Our analysis adds to the air pollution and athletic performance literature as we used a natural experiment design rather than controlled lab-based exposures to estimate the association of repeated exposures at lower, less hazardous levels for two different pollutants and provided context for decision-makers who rely on a commonly used decision index (AQI) rather than raw pollutant concentrations.
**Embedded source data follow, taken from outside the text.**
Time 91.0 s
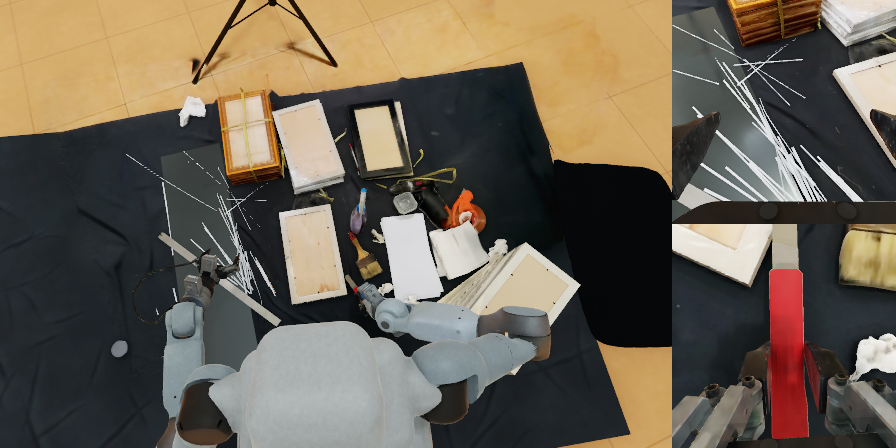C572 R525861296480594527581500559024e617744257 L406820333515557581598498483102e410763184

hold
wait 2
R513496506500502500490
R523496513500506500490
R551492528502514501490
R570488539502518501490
Implications for the athletic community

Our analysis has implications for the broader athletic community. Athletes included in our study were among the fittest in the general population, and yet, adverse impacts on athletic performance was observed. The association may be more pronounced among more sensitive athletes, such as young athletes still in physical development or those with underlying conditions, such as asthma52, 53. Thus, when coaches make decisions about their athletes’ training and competition schedules, it may be important to also factor in pollutant exposures by understanding pollutant levels within the area and tracking seasonal and daily trends of exposures levels and provide appropriate recovery between training sessions.
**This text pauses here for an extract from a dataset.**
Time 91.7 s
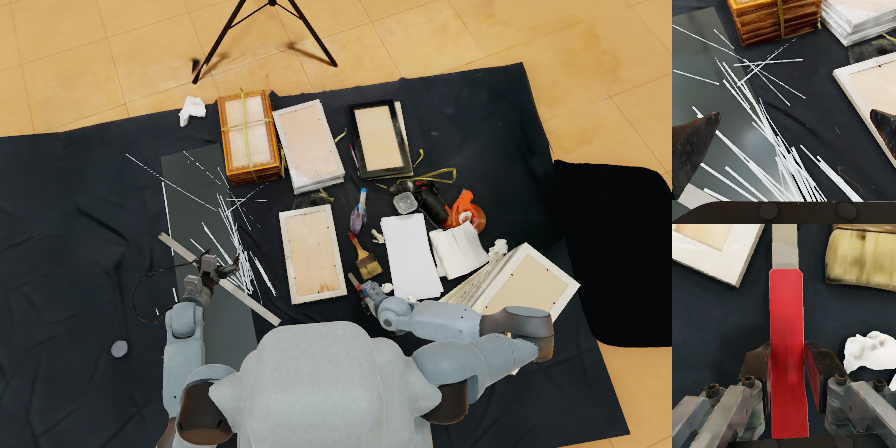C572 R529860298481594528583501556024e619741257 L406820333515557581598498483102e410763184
First, we focused on PM2.5 and ozone, and the three other critical air pollutants, carbon monoxide, nitrogen dioxide, and sulfur dioxide, may also have impacted race performance. We made this choice for two primary reasons: first, these pollutants are the most prevalent in the United States (evidenced by the fact that 91% of the AQIs were determined from PM2.5 or ozone), and second, there was a large body of literature on the adverse effects of these pollutants on athletic performance5, 10,11,12, 14, 15, 54. Second, because not all locations in our study had a nearby EPA monitor, we relied on outputs from the downscaler model, which extrapolates exposure according to the closest monitoring station26, 27. Third, exact location of athlete’s whereabouts during the track & field seasons were unable to be captured, leading us to possibly over- or underestimated exposure. Finally, our results have limited transportability, as we examined only male athletes competing in a single track & field event. Thus, our results can be viewed as an initial finding indicating the importance of this relationship, though the magnitude of effect likely varies in athletes outside of this study population. Future research into this topic should include female athletes, as well as athletes of any gender, other age ranges and level of fitness, as well as consider other athletic events, to understand impacts of air pollution in other populations and other contexts.


This retrospective study quantified the association between repeated exposure to air pollution and athletic running performance. Training and competing at consistently higher levels of air pollution, even below the EPA’s threshold for good air quality and among high-caliber athletes, was associated with slower race times. This first step at identifying adverse effects of repeated exposure to air pollution provides a foundation for why coaches should consider approaches to minimize exposure among their athletes.